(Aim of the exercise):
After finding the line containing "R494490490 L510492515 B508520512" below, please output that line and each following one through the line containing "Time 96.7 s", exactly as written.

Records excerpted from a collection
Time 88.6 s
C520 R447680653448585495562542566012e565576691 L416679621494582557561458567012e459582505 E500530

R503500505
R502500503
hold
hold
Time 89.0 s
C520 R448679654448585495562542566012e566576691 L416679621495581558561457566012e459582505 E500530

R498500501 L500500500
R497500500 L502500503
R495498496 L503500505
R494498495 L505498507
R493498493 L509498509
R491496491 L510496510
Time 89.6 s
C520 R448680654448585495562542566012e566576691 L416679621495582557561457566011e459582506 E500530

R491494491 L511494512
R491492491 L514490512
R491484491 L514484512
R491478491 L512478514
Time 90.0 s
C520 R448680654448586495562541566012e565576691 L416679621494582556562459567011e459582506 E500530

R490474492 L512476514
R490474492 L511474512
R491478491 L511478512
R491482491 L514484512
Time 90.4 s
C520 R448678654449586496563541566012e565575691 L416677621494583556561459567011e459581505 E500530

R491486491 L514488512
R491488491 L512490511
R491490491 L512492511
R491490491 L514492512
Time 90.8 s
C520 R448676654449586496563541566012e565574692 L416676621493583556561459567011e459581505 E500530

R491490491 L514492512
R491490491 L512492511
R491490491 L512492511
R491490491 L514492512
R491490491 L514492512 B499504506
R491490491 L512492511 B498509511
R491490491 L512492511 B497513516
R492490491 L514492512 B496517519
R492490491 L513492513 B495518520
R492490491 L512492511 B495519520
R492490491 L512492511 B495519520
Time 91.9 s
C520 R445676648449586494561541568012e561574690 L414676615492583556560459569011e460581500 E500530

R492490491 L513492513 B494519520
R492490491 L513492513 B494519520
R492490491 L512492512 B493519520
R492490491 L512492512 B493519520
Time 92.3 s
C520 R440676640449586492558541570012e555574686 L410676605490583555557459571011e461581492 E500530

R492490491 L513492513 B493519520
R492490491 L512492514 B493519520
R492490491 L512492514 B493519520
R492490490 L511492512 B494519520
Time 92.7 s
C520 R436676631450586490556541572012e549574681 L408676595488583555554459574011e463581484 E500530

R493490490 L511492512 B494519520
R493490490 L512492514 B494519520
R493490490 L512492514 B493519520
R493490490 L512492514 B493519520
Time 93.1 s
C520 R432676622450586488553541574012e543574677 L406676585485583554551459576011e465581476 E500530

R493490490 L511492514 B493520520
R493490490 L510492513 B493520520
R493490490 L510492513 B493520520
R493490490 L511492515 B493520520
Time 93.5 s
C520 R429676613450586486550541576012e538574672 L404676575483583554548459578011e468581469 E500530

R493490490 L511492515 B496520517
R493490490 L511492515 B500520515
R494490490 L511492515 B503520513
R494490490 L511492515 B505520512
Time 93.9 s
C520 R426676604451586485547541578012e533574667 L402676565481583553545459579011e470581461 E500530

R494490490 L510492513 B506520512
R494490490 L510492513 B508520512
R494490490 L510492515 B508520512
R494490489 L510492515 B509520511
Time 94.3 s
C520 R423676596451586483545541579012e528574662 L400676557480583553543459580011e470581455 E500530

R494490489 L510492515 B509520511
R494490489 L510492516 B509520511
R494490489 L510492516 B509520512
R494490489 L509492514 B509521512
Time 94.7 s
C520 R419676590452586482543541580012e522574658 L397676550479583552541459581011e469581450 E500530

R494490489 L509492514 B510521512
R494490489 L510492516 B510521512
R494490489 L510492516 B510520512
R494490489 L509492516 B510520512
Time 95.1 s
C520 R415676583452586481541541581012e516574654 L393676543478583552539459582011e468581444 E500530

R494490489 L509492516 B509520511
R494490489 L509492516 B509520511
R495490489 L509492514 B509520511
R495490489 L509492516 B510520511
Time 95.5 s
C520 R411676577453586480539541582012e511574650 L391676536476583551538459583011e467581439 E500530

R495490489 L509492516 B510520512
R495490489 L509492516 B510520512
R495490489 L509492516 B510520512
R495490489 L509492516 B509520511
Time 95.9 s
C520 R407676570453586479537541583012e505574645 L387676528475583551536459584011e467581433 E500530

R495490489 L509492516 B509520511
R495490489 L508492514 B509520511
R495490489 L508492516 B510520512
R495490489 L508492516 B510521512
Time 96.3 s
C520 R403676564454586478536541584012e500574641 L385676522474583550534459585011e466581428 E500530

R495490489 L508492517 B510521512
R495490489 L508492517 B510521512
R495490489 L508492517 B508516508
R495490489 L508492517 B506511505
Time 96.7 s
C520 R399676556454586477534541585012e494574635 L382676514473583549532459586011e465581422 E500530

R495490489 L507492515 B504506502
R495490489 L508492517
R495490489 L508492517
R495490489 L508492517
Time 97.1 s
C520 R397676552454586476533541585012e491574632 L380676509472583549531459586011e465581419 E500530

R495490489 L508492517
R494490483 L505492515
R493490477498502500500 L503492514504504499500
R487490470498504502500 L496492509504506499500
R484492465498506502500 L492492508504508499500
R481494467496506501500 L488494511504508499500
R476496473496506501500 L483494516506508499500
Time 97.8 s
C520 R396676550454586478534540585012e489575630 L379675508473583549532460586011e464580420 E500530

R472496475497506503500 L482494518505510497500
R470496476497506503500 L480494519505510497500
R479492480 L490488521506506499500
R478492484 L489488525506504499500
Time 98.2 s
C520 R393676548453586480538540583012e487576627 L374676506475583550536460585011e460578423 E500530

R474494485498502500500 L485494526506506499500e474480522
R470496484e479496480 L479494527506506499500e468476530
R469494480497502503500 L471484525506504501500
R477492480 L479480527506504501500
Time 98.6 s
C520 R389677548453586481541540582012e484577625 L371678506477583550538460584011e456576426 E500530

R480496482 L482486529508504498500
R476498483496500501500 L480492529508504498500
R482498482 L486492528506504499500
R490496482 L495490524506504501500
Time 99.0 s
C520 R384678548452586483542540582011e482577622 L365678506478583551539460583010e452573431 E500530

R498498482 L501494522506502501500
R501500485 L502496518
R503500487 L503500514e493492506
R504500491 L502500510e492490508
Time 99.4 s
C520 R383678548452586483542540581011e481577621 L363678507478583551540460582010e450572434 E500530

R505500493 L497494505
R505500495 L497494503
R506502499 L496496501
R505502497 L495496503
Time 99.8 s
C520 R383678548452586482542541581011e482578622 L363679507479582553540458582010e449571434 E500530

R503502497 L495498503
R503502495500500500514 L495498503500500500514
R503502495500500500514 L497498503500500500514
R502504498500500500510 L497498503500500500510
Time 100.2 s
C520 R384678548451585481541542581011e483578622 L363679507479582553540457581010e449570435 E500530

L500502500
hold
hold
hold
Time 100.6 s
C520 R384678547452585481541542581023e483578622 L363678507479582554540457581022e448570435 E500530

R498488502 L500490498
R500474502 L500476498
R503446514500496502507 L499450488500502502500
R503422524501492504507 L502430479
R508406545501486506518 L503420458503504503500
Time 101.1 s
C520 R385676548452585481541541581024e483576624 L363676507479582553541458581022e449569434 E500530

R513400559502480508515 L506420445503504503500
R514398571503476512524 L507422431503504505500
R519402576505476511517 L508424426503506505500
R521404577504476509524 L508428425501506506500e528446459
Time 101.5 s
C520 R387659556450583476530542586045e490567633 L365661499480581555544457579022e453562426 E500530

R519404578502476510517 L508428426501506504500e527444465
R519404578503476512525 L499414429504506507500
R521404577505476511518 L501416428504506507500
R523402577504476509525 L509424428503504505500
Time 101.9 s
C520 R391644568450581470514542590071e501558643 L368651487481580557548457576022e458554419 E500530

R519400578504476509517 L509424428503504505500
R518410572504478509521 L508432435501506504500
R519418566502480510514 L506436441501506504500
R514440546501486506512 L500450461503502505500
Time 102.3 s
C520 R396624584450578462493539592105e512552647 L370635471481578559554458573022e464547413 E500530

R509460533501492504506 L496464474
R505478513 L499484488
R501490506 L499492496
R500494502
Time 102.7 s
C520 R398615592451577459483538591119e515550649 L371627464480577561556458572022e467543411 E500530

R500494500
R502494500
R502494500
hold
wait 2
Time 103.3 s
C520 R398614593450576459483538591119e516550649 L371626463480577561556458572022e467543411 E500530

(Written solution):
R494490490 L510492515 B508520512
R494490489 L510492515 B509520511
Time 94.3 s
C520 R423676596451586483545541579012e528574662 L400676557480583553543459580011e470581455 E500530

R494490489 L510492515 B509520511
R494490489 L510492516 B509520511
R494490489 L510492516 B509520512
R494490489 L509492514 B509521512
Time 94.7 s
C520 R419676590452586482543541580012e522574658 L397676550479583552541459581011e469581450 E500530

R494490489 L509492514 B510521512
R494490489 L510492516 B510521512
R494490489 L510492516 B510520512
R494490489 L509492516 B510520512
Time 95.1 s
C520 R415676583452586481541541581012e516574654 L393676543478583552539459582011e468581444 E500530

R494490489 L509492516 B509520511
R494490489 L509492516 B509520511
R495490489 L509492514 B509520511
R495490489 L509492516 B510520511
Time 95.5 s
C520 R411676577453586480539541582012e511574650 L391676536476583551538459583011e467581439 E500530

R495490489 L509492516 B510520512
R495490489 L509492516 B510520512
R495490489 L509492516 B510520512
R495490489 L509492516 B509520511
Time 95.9 s
C520 R407676570453586479537541583012e505574645 L387676528475583551536459584011e467581433 E500530

R495490489 L509492516 B509520511
R495490489 L508492514 B509520511
R495490489 L508492516 B510520512
R495490489 L508492516 B510521512
Time 96.3 s
C520 R403676564454586478536541584012e500574641 L385676522474583550534459585011e466581428 E500530

R495490489 L508492517 B510521512
R495490489 L508492517 B510521512
R495490489 L508492517 B508516508
R495490489 L508492517 B506511505
Time 96.7 s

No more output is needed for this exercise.